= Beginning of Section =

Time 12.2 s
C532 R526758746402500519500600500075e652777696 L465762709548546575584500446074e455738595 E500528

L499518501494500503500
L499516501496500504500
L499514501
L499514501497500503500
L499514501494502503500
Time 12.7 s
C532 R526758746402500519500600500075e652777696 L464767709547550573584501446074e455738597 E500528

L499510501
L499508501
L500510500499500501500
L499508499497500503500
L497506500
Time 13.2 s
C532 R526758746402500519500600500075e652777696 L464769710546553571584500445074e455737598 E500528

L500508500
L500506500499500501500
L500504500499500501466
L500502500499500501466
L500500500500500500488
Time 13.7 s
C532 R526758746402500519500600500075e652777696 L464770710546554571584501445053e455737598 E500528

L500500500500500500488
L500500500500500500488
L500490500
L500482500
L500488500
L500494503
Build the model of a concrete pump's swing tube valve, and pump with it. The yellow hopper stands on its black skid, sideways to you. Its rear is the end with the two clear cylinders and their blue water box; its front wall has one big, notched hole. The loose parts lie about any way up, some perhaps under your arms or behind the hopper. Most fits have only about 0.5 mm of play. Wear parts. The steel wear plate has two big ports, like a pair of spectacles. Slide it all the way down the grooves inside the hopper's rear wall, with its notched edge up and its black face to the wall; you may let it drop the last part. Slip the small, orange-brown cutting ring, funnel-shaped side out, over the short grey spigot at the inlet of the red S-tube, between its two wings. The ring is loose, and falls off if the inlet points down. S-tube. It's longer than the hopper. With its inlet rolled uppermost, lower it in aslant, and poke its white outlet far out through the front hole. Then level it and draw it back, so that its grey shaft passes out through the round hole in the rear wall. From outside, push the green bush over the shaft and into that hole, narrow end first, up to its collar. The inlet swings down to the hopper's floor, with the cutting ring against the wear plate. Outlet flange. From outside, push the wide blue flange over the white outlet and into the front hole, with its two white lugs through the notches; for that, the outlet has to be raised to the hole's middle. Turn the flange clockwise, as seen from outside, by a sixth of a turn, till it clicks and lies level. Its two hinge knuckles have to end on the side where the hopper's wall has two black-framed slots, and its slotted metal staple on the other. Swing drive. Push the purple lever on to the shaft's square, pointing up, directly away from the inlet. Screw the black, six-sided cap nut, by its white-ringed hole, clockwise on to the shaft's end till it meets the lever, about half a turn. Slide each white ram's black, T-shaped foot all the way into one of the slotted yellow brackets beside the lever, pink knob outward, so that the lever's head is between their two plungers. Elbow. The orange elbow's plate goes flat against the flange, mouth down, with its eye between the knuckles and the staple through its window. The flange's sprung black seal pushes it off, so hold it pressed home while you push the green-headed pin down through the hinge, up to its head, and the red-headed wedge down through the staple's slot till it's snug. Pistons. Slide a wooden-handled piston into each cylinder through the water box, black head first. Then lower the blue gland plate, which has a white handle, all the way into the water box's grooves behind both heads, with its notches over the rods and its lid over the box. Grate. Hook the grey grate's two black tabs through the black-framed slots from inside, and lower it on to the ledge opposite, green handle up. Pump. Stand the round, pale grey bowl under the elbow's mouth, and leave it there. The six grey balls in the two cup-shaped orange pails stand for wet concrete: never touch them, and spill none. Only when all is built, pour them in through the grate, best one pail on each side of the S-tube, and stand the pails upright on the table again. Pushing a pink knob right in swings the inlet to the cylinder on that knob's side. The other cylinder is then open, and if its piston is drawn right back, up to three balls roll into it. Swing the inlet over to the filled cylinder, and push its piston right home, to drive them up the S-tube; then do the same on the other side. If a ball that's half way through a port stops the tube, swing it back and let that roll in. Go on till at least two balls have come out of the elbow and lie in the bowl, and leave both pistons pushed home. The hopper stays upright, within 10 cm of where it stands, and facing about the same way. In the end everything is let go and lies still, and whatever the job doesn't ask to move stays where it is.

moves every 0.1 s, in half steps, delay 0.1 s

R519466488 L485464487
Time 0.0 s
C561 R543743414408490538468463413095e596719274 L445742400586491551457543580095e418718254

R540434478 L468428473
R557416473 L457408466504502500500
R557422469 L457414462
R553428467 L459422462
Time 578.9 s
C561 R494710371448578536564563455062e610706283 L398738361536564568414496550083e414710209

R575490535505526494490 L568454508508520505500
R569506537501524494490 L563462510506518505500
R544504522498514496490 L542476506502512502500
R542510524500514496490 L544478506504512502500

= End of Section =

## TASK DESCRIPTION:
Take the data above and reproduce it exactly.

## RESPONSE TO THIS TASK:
Time 12.2 s
C532 R526758746402500519500600500075e652777696 L465762709548546575584500446074e455738595 E500528

L499518501494500503500
L499516501496500504500
L499514501
L499514501497500503500
L499514501494502503500
Time 12.7 s
C532 R526758746402500519500600500075e652777696 L464767709547550573584501446074e455738597 E500528

L499510501
L499508501
L500510500499500501500
L499508499497500503500
L497506500
Time 13.2 s
C532 R526758746402500519500600500075e652777696 L464769710546553571584500445074e455737598 E500528

L500508500
L500506500499500501500
L500504500499500501466
L500502500499500501466
L500500500500500500488
Time 13.7 s
C532 R526758746402500519500600500075e652777696 L464770710546554571584501445053e455737598 E500528

L500500500500500500488
L500500500500500500488
L500490500
L500482500
L500488500
L500494503
Build the model of a concrete pump's swing tube valve, and pump with it. The yellow hopper stands on its black skid, sideways to you. Its rear is the end with the two clear cylinders and their blue water box; its front wall has one big, notched hole. The loose parts lie about any way up, some perhaps under your arms or behind the hopper. Most fits have only about 0.5 mm of play. Wear parts. The steel wear plate has two big ports, like a pair of spectacles. Slide it all the way down the grooves inside the hopper's rear wall, with its notched edge up and its black face to the wall; you may let it drop the last part. Slip the small, orange-brown cutting ring, funnel-shaped side out, over the short grey spigot at the inlet of the red S-tube, between its two wings. The ring is loose, and falls off if the inlet points down. S-tube. It's longer than the hopper. With its inlet rolled uppermost, lower it in aslant, and poke its white outlet far out through the front hole. Then level it and draw it back, so that its grey shaft passes out through the round hole in the rear wall. From outside, push the green bush over the shaft and into that hole, narrow end first, up to its collar. The inlet swings down to the hopper's floor, with the cutting ring against the wear plate. Outlet flange. From outside, push the wide blue flange over the white outlet and into the front hole, with its two white lugs through the notches; for that, the outlet has to be raised to the hole's middle. Turn the flange clockwise, as seen from outside, by a sixth of a turn, till it clicks and lies level. Its two hinge knuckles have to end on the side where the hopper's wall has two black-framed slots, and its slotted metal staple on the other. Swing drive. Push the purple lever on to the shaft's square, pointing up, directly away from the inlet. Screw the black, six-sided cap nut, by its white-ringed hole, clockwise on to the shaft's end till it meets the lever, about half a turn. Slide each white ram's black, T-shaped foot all the way into one of the slotted yellow brackets beside the lever, pink knob outward, so that the lever's head is between their two plungers. Elbow. The orange elbow's plate goes flat against the flange, mouth down, with its eye between the knuckles and the staple through its window. The flange's sprung black seal pushes it off, so hold it pressed home while you push the green-headed pin down through the hinge, up to its head, and the red-headed wedge down through the staple's slot till it's snug. Pistons. Slide a wooden-handled piston into each cylinder through the water box, black head first. Then lower the blue gland plate, which has a white handle, all the way into the water box's grooves behind both heads, with its notches over the rods and its lid over the box. Grate. Hook the grey grate's two black tabs through the black-framed slots from inside, and lower it on to the ledge opposite, green handle up. Pump. Stand the round, pale grey bowl under the elbow's mouth, and leave it there. The six grey balls in the two cup-shaped orange pails stand for wet concrete: never touch them, and spill none. Only when all is built, pour them in through the grate, best one pail on each side of the S-tube, and stand the pails upright on the table again. Pushing a pink knob right in swings the inlet to the cylinder on that knob's side. The other cylinder is then open, and if its piston is drawn right back, up to three balls roll into it. Swing the inlet over to the filled cylinder, and push its piston right home, to drive them up the S-tube; then do the same on the other side. If a ball that's half way through a port stops the tube, swing it back and let that roll in. Go on till at least two balls have come out of the elbow and lie in the bowl, and leave both pistons pushed home. The hopper stays upright, within 10 cm of where it stands, and facing about the same way. In the end everything is let go and lies still, and whatever the job doesn't ask to move stays where it is.

moves every 0.1 s, in half steps, delay 0.1 s

R519466488 L485464487
Time 0.0 s
C561 R543743414408490538468463413095e596719274 L445742400586491551457543580095e418718254

R540434478 L468428473
R557416473 L457408466504502500500
R557422469 L457414462
R553428467 L459422462
Time 578.9 s
C561 R494710371448578536564563455062e610706283 L398738361536564568414496550083e414710209

R575490535505526494490 L568454508508520505500
R569506537501524494490 L563462510506518505500
R544504522498514496490 L542476506502512502500
R542510524500514496490 L544478506504512502500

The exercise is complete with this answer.